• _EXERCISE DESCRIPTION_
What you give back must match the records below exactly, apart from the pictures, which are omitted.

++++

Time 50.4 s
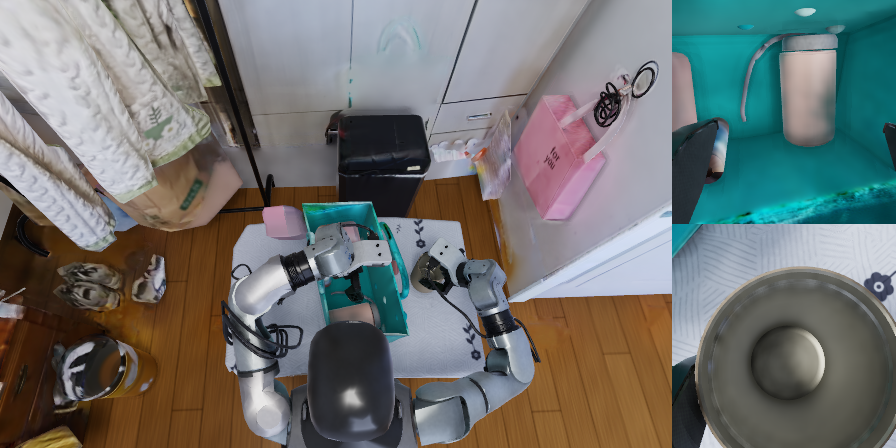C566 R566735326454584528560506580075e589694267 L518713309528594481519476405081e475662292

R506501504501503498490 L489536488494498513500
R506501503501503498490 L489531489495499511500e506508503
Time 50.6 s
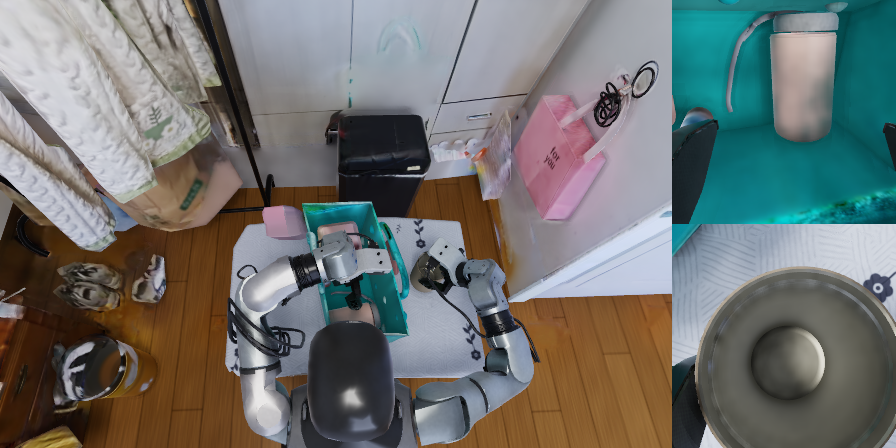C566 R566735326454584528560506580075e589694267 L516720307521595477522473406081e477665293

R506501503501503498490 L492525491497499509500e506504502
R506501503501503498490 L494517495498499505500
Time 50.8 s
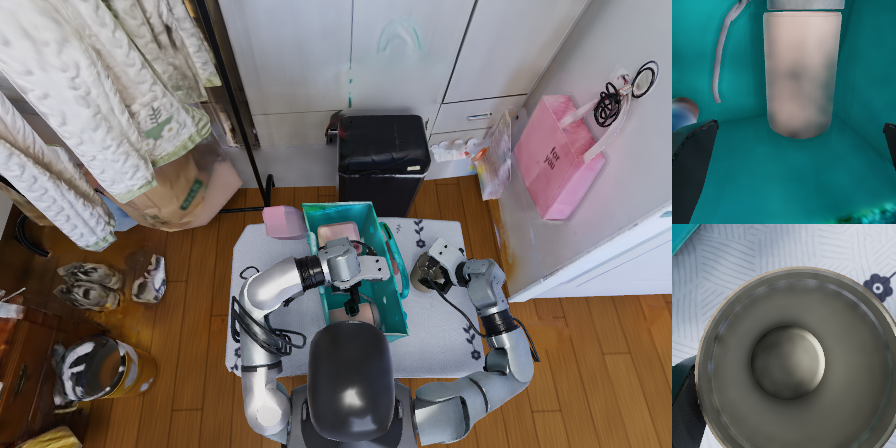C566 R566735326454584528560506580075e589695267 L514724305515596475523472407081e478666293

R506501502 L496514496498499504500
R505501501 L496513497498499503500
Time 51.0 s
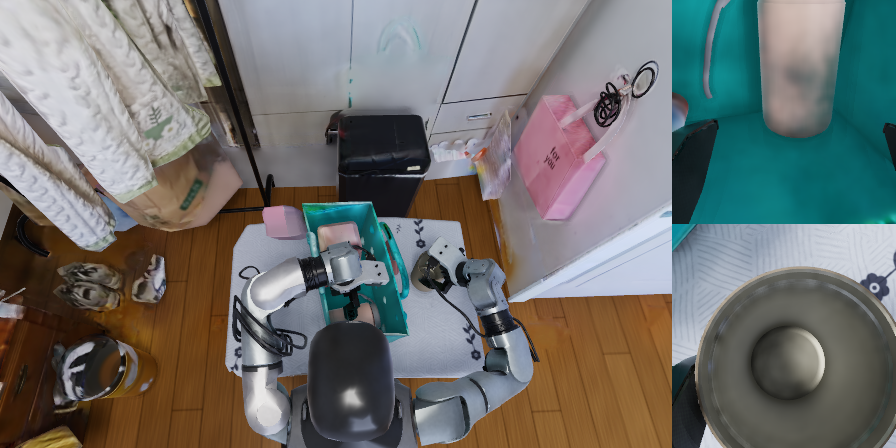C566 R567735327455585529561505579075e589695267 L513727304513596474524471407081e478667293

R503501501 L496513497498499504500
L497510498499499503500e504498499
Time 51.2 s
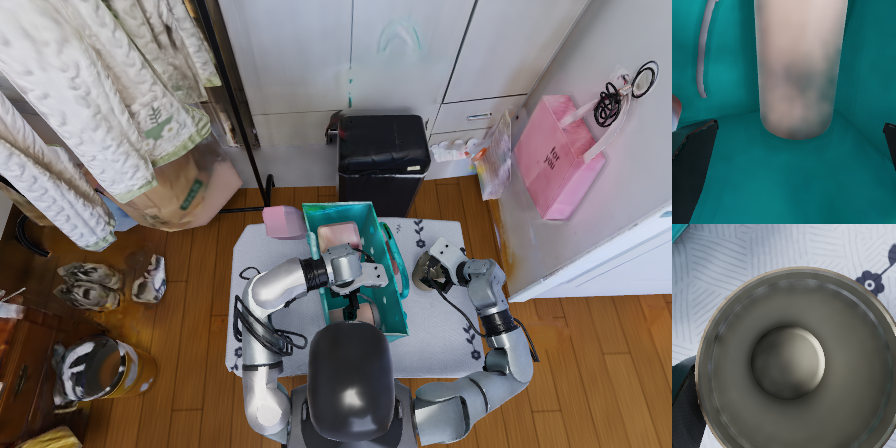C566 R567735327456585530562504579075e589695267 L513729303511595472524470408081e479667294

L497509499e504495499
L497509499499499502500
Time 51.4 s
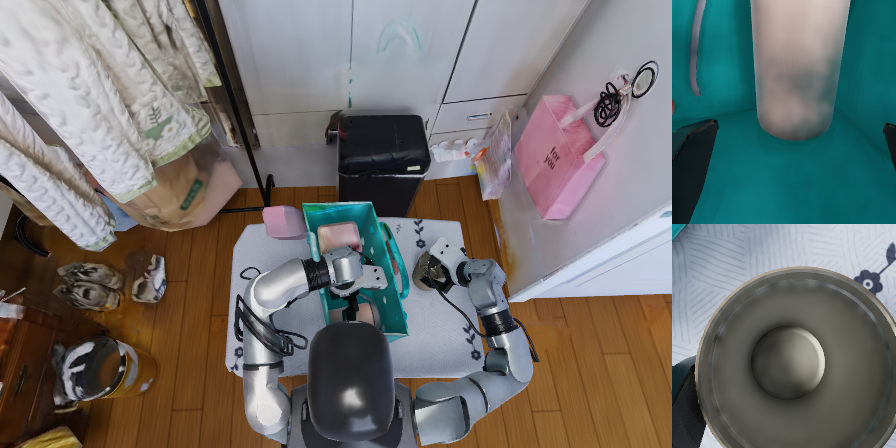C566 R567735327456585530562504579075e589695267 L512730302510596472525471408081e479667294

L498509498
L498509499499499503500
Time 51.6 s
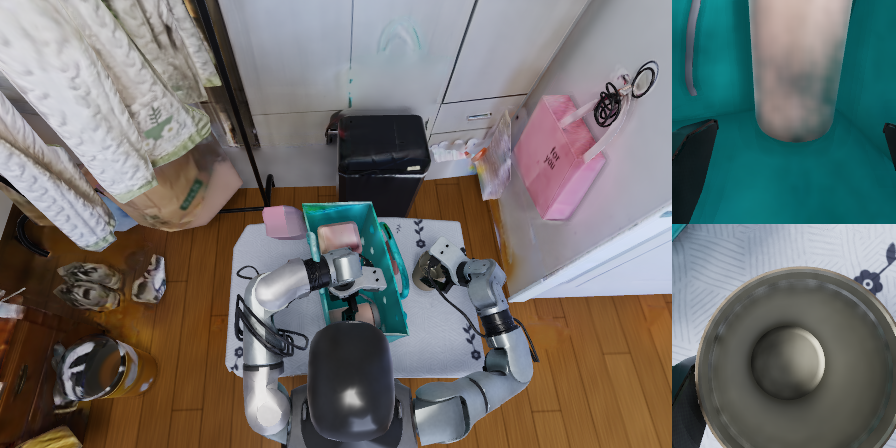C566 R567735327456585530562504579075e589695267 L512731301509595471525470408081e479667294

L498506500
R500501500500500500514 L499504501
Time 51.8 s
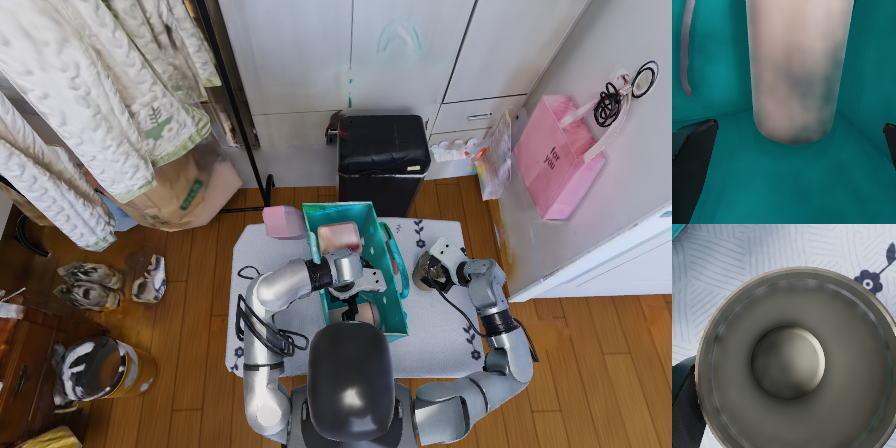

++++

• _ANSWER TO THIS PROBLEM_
Time 50.4 s
C566 R566735326454584528560506580075e589694267 L518713309528594481519476405081e475662292

R506501504501503498490 L489536488494498513500
R506501503501503498490 L489531489495499511500e506508503
Time 50.6 s
C566 R566735326454584528560506580075e589694267 L516720307521595477522473406081e477665293

R506501503501503498490 L492525491497499509500e506504502
R506501503501503498490 L494517495498499505500
Time 50.8 s
C566 R566735326454584528560506580075e589695267 L514724305515596475523472407081e478666293

R506501502 L496514496498499504500
R505501501 L496513497498499503500
Time 51.0 s
C566 R567735327455585529561505579075e589695267 L513727304513596474524471407081e478667293

R503501501 L496513497498499504500
L497510498499499503500e504498499
Time 51.2 s
C566 R567735327456585530562504579075e589695267 L513729303511595472524470408081e479667294

L497509499e504495499
L497509499499499502500
Time 51.4 s
C566 R567735327456585530562504579075e589695267 L512730302510596472525471408081e479667294

L498509498
L498509499499499503500
Time 51.6 s
C566 R567735327456585530562504579075e589695267 L512731301509595471525470408081e479667294

L498506500
R500501500500500500514 L499504501
Time 51.8 s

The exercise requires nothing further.